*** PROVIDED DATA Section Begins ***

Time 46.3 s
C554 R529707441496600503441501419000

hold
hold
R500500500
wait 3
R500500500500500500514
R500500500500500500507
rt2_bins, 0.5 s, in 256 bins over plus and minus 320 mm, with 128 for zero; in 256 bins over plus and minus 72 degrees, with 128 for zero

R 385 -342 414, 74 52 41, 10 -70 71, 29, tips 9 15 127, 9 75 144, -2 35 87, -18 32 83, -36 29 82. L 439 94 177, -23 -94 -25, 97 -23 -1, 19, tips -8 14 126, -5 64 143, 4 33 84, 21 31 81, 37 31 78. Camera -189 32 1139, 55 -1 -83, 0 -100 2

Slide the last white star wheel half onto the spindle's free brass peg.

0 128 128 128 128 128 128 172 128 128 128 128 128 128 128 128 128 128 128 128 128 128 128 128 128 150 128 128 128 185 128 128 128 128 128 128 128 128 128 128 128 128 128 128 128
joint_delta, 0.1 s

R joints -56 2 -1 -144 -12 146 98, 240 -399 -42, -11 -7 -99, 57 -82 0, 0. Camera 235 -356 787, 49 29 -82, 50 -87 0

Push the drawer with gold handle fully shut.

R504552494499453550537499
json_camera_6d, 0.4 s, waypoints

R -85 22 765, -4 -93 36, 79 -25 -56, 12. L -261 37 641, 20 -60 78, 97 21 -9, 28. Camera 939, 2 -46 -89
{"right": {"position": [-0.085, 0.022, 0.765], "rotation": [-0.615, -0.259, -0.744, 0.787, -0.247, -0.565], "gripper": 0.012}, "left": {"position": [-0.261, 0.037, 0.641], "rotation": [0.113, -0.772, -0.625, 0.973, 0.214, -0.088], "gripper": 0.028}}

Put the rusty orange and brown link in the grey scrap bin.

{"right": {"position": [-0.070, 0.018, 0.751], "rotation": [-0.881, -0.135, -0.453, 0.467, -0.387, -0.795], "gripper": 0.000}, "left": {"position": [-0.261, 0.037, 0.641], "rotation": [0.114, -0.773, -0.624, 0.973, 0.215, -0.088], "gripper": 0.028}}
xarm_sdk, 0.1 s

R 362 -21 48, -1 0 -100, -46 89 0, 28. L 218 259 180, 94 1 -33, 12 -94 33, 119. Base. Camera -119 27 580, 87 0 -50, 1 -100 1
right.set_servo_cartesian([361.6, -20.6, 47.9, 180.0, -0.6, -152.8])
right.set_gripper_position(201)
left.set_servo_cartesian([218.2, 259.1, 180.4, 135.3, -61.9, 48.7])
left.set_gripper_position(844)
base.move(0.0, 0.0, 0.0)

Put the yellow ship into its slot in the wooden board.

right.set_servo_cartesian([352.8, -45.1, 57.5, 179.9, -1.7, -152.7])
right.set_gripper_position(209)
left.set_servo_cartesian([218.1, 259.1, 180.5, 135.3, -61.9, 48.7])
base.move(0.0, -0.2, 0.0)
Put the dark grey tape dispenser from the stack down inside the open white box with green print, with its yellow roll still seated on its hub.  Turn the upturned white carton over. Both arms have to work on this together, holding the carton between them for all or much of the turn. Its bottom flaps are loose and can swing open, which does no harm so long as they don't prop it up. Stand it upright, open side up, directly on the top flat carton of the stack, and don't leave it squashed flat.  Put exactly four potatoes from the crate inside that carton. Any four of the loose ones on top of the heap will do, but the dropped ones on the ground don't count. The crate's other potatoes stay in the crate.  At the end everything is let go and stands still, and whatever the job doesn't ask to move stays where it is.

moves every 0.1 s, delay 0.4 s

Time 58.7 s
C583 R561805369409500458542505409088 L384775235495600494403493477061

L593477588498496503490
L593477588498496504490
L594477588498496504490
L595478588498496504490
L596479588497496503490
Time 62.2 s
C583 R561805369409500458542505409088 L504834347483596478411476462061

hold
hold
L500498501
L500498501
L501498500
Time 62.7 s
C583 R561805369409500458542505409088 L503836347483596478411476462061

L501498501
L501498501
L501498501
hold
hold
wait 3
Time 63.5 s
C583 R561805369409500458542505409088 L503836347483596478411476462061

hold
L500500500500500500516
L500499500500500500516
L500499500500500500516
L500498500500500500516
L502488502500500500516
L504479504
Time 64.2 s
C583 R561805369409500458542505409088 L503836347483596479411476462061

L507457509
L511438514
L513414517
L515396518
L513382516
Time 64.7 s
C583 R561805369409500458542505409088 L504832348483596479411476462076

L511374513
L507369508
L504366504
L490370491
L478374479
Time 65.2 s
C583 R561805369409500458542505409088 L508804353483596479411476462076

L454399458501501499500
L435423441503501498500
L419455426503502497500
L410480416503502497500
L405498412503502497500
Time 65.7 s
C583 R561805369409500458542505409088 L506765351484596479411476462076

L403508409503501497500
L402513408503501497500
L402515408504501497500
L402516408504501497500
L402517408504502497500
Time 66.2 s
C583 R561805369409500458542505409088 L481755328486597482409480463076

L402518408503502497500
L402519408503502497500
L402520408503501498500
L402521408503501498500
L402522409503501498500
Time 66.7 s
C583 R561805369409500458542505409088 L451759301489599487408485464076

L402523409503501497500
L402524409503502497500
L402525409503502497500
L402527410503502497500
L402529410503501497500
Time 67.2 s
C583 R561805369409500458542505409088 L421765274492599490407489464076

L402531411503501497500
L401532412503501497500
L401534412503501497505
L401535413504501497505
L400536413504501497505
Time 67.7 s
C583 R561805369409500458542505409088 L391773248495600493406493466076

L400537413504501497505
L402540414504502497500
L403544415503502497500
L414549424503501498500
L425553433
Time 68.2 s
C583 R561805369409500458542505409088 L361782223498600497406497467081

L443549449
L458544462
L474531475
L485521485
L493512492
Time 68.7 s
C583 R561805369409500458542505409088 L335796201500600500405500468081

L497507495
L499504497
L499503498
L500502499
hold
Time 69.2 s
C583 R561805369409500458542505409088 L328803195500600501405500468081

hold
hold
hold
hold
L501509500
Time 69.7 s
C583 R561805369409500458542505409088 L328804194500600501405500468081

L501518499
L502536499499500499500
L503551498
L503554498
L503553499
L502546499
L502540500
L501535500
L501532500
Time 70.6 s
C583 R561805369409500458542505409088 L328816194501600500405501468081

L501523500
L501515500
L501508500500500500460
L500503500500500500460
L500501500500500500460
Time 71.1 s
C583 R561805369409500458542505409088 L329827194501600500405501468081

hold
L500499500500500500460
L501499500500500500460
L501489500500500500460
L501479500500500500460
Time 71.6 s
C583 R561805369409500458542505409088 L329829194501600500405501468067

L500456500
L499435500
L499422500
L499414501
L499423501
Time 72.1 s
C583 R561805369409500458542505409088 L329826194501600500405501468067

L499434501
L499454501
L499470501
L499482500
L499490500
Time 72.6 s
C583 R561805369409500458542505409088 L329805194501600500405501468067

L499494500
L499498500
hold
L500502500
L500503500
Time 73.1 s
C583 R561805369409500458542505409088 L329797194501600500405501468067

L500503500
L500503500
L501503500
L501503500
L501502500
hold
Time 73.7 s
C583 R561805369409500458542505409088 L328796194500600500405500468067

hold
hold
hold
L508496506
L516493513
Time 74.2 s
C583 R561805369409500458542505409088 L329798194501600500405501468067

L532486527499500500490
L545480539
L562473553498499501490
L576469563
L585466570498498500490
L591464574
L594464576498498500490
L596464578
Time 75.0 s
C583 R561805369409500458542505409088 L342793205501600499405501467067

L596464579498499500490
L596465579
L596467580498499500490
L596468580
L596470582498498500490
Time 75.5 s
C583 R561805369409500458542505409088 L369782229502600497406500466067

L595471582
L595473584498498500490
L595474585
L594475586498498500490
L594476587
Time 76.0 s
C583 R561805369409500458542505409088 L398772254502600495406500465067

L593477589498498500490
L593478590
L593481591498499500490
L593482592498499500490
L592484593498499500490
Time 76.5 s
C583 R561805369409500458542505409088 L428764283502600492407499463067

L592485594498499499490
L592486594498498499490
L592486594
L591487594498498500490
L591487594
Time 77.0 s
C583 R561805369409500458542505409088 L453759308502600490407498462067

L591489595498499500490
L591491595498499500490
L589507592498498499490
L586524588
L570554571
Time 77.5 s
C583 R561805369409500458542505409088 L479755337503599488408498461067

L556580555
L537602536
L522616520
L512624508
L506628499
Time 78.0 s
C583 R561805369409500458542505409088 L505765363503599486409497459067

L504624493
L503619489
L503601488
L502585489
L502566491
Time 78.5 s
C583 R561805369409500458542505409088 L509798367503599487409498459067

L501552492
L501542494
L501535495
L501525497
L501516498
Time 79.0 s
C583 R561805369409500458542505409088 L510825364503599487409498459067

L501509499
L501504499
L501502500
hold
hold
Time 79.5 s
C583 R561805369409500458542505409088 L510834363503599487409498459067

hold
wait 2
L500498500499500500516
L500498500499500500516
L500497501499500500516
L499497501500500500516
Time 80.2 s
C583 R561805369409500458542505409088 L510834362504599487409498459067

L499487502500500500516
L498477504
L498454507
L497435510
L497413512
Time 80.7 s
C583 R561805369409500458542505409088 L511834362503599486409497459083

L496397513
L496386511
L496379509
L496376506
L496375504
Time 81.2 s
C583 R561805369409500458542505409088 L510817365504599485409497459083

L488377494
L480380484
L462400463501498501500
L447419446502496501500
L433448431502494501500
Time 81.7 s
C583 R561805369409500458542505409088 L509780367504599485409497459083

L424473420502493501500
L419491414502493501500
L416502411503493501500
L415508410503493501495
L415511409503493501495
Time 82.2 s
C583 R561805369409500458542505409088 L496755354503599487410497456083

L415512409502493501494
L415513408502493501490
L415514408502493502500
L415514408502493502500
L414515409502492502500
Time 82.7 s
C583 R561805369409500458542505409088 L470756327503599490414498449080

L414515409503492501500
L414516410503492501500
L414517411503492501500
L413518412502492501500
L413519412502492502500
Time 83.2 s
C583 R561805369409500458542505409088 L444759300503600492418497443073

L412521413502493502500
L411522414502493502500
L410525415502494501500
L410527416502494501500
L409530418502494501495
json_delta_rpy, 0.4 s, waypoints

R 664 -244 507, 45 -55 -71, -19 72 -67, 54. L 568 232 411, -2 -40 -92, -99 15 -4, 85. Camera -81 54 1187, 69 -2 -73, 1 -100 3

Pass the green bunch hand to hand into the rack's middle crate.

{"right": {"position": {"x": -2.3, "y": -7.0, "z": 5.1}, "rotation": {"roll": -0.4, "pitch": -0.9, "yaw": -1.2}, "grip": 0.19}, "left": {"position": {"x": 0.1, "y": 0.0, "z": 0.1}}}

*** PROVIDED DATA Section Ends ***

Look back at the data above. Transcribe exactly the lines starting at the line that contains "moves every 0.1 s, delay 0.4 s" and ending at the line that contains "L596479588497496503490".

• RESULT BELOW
moves every 0.1 s, delay 0.4 s

Time 58.7 s
C583 R561805369409500458542505409088 L384775235495600494403493477061

L593477588498496503490
L593477588498496504490
L594477588498496504490
L595478588498496504490
L596479588497496503490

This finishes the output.